Obstbäume und Beeren - die süße Verführung im Garten

Wer einen ausreichend großen Garten hat, sollte es sich nicht nehmen lassen auch Obstbäume zu pflanzen und Beeren anzubauen, denn was gibt es im Sommer schöneres, als die eigenen leckeren Früchte zu essen?
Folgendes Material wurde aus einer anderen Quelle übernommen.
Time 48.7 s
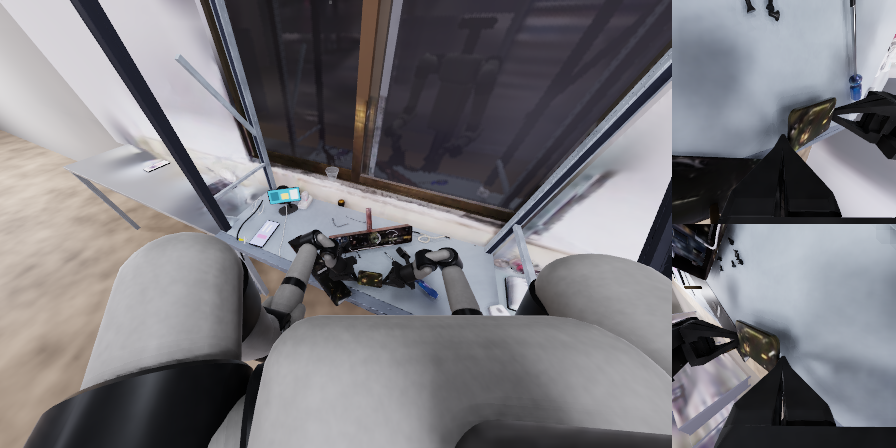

Ein eigener Obst- und Beerengarten ist perfekt für alle Naschkatzen. Zudem ist selbst gezogenes Obst äußerst vitaminreich, lecker und gesund. Wer kennt nicht den geschmacklichen Unterschied zwischen gekauften Obst und selbst angebauten? Irgendwie schmeckt der Apfel aus dem Garten immer fruchtiger und aromatischer. Man spart sich nicht nur eine Menge Pestizide, die man bei Supermarktobst mitisst, darüber hinaus spart man in der Obstsaison auch eine Menge Geld und erhält dafür hochwertigere Lebensmittel. Manche Obstsorten lassen sich wunderbar über den Winter im Keller lagern, sodass Sie selbst dann frisches Obst vorrätig haben. Es muss lediglich etwas Arbeit in die Pflege Ihres Obstgartens gesteckt werden.
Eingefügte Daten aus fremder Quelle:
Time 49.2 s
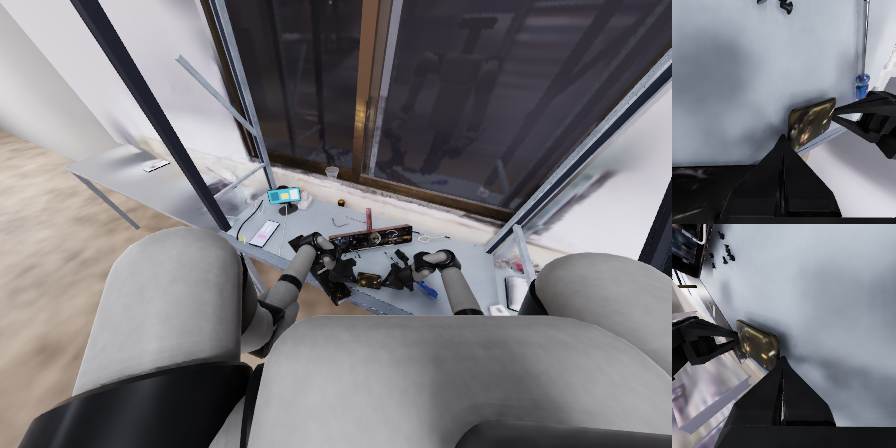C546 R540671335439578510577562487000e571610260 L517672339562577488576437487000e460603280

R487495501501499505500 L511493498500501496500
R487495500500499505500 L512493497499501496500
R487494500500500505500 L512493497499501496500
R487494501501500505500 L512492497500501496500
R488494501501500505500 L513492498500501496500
Säulenobst für kleine Gärten
Wer nicht schon von vornherein Obstbäume in seinem Garten hat, muss zunächst etwas Geld investieren und sich junge Obstbäume am besten aus einer Baumschule besorgen. Bei einem eher kleinen Garten kann man dabei auf sogenanntes Säulenobst zurückgreifen. Dies sind Obstbäume, die schmal in Höhe wachsen und nicht in die Breite und somit wenig Platz beanspruchen. In diesem „Format“ sind gewöhnlich Apfel-, Birnen-, Kirsch- und Pflaumenbäume erhältlich. Man kann das Säulenobst zunächst in Kübeln größerziehen, je nachdem wie groß sie schon beim Kauf sind, oder man pflanzt sie in ein Beet. Dabei reicht ein Abstand von 1 bis 1,5 Meter zueinander.
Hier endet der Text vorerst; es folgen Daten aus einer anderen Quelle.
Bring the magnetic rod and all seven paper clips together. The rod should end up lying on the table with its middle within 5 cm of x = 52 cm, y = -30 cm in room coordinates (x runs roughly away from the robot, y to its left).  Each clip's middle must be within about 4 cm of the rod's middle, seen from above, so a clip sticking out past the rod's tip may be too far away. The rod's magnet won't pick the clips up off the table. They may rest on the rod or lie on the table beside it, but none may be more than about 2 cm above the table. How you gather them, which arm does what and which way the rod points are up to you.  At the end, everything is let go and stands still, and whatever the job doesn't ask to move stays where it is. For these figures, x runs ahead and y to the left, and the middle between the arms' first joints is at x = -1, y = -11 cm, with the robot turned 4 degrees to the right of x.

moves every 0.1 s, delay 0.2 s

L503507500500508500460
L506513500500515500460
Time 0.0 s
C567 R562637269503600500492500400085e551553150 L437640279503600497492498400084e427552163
Garten mit Beeren und anderem Obst
Obstbäume und Beerensträucher können auch platzsparend kombiniert werden, indem man die freien Flächen zwischen den Obstbäumen mit den niedrigen Beerensträuchern bepflanzt, beispielsweise Heidelbeeren, Himbeeren, Brombeeren und vieles mehr. Der Abstand zwischen den Bäumen sollte allerdings größer gehalten werden, als bei dem Säulenobst. Sowohl Obstbäume als auch Beerensträucher fühlen sich auf neutralem Boden wohl und lassen sich so gut auf einer Fläche kombiniert anbauen. Eine Ausnahme sind aber die Heidelbeeren, die eher sauren Boden bevorzugen. Diese kann man einfach in einen Extra-Kübel setzen, den man mit entsprechender Erde befüllt und düngt.

Was es zu beachten gilt
Eine Kombination von Obst- und Gemüsegarten wird häufig ausprobiert, aber ist nicht ganz unproblematisch. Obstbäume durchwurzeln die Beete sehr schnell und nehmen dem Gemüse Nährstoffe und Wasser weg. Daher sollte man bei einem Mischgarten entweder die Bereiche klar nach Obst und Gemüse aufteilen, oder klein wachsende Obstbäume nehmen. Auch ist nicht jede Gemüsesorte ein guter Nachbar für Obstbäume. Erbsen beispielsweise sind gut geeignet, da sie nicht viele Nährstoffe brauchen, und den Boden gut auflockern. Kohl, Möhren oder Spargel dagegen sind Nährstoffkonkurrenten.